Rising Above the Noise Level

Aftermath of the Pants Bomber — to be fair to Secretary of Homeland Security Janet Napolitano, when she said the “system worked” she was referring to emergency systems, not airport security systems.

Obviously, somewhere, “the system” did not function. President Obama’s first reaction was to order an investigation into airport security gaps. This was sensible.

The other “system” that did not seem to function was intelligence. Sean Rayment of The Telegraph asks,

How can a Muslim student, whose name appears on a US law enforcement database, be granted a visa to travel to America, allegedly acquire an explosive device from Yemen, a country awash with al-Qaeda terrorists, and avoid detection from the world’s most sophisticated spy agencies?

The answer appears in an article in today’s Washington Post:

When Umar Farouk Abdulmutallab’s father in Nigeria reported concern over his son’s “radicalization” to the U.S. Embassy there last month, intelligence officials in the United States deemed the information insufficient to pursue. The young man’s name was added to the half-million entries in a computer database in McLean and largely forgotten.

The lack of attention was not unusual, according to U.S. intelligence officials, who said that thousands of similar bits of information flow into the National Counterterrorism Center each week from around the world. Only those that indicate a specific threat, or add to an existing body of knowledge about an individual, are passed along for further investigation and possible posting on airline and border watch lists.

“It’s got to be something that causes the information to sort of rise out of the noise level, because there is just so much out there,” one intelligence official said.

Later in the article —

“What happened after this man’s father called our embassy in Nigeria?” Lieberman asked. “What happened to that information? Was there follow-up to try to determine where this suspect was?”

White House officials struggled to explain the complicated system of centralized terrorist data and watch lists, stressing that they were put in place years ago by the Bush administration.

One suspects that system will need to be overhauled before it can be made useful. It would be just like the Bushies to concoct a system that brought together every shred of incriminating evidence on everybody on the planet, but fail to provide a way to sort, prioritize or use any of it.

I read somewhere that the type of explosive the Pants Bomber attempted to use would have been detected by a bomb-sniffing dog. More bomb-sniffing dogs, less war, say I. (All I want to know is — since the Shoe Bomber, we’ve had to take off our shoes to get through airport security. Now will we have to take off our pants?)

Update: See also “Crotch-Bomber Fails to Blow Up Plane, in Yet Another Disaster for Obama” in the Village Voice.

Update: OK, this is just stupid. A rightie blogger writes,

Citizens understand this. Thus when passengers smelled the smoke Abdulmutallab created while trying to carry out his attack, they jumped him, subdued him, and dragged him to the front of the plane. As Fox News reported on December 26, 2009:

Experts say an aggressive response from passengers has become the common response [to attempted terror attacks] since … 9/11.

But where is Obama’s “aggressive response”? What do average everyday citizens know that he doesn’t?

Um, the average everyday citizens were close enough to smell the smoke, and the President wasn’t? So the POTUS is supposed to put on his superhero tights and cape and fly to the plane to subdue the bad guy?
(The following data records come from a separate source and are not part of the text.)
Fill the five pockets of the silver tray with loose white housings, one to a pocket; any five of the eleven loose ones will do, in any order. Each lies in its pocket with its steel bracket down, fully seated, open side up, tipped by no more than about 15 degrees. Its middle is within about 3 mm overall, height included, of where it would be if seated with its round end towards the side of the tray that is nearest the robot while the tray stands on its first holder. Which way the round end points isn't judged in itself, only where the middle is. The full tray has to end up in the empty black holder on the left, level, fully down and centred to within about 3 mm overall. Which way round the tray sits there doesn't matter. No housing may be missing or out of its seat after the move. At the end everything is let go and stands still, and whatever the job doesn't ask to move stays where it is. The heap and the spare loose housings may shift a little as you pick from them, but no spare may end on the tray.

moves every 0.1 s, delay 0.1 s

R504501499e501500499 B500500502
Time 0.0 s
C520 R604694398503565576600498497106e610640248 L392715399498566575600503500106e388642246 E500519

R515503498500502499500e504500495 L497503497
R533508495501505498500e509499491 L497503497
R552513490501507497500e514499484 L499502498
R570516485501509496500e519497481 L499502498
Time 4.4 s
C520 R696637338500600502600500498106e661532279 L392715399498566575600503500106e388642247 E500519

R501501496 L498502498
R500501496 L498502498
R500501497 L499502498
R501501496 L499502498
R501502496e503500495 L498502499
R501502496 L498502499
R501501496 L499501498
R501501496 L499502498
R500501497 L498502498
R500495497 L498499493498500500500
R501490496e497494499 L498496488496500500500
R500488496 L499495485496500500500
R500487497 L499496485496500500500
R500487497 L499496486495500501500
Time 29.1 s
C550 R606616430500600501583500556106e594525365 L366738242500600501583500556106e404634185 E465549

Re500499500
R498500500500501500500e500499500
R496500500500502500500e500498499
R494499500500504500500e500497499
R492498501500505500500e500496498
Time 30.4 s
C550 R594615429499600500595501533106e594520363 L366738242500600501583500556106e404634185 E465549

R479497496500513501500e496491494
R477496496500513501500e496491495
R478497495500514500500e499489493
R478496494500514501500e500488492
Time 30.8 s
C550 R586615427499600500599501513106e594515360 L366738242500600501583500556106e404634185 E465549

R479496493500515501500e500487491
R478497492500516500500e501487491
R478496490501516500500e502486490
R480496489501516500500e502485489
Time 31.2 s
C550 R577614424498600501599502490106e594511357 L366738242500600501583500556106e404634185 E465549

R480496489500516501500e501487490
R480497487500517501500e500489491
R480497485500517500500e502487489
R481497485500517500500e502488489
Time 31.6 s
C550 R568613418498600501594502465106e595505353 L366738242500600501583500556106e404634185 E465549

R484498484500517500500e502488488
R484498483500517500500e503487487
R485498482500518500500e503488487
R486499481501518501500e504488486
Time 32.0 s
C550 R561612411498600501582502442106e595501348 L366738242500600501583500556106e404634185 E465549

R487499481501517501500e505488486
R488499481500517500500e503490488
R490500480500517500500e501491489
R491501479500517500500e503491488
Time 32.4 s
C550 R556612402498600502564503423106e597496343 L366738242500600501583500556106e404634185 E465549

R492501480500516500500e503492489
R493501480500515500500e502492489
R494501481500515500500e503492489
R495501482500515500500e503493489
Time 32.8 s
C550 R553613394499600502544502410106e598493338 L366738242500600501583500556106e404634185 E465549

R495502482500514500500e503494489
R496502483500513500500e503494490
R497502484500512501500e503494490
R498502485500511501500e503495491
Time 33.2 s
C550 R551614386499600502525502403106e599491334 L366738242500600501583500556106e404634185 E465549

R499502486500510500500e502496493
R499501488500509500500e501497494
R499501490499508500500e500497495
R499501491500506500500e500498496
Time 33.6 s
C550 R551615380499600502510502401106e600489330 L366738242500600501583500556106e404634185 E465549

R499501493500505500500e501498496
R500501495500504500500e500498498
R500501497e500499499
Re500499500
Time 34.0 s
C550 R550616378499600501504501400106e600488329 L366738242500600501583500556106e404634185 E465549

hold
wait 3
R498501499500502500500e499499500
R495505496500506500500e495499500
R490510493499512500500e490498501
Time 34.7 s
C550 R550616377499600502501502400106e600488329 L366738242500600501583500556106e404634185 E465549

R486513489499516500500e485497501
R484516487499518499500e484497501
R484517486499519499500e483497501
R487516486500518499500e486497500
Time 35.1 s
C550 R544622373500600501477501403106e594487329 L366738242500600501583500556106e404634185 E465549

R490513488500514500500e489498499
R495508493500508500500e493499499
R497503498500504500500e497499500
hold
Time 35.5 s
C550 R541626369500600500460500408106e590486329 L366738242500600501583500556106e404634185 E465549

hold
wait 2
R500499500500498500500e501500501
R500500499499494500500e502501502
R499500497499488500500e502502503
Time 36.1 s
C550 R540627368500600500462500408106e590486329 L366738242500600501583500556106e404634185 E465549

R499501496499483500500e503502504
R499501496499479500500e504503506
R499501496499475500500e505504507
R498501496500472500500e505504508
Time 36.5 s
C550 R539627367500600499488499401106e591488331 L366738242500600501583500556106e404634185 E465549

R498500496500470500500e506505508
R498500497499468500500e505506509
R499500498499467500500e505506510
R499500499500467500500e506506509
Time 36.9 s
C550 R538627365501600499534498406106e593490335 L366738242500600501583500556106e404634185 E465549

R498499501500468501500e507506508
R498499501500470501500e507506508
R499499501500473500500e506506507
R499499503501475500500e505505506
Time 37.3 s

A lot of us didn’t notice with everything else going on, but a few days ago the United States launched cruise missile against alleged al Qaeda sites in Yemen, on President Obama’s orders. This ABC News story is from December 18:

On orders from President Barack Obama, the U.S. military launched cruise missiles early Thursday against two suspected al-Qaeda sites in Yemen, administration officials told ABC News in a report broadcast on ABC World News with Charles Gibson.

One of the targeted sites was a suspected al Qaeda training camp north of the capitol, Sanaa, and the second target was a location where officials said “an imminent attack against a U.S. asset was being planned.”

The Pants Bomb Plot originated in Yemen, I understand. Perhaps it was al Qaeda’s attempt at retaliation. So it appears the President knows something that average everyday citizens don’t. Of course, wingnuts won’t be satisfied with anything less than an invasion, especially one they can watch on the TeeVee.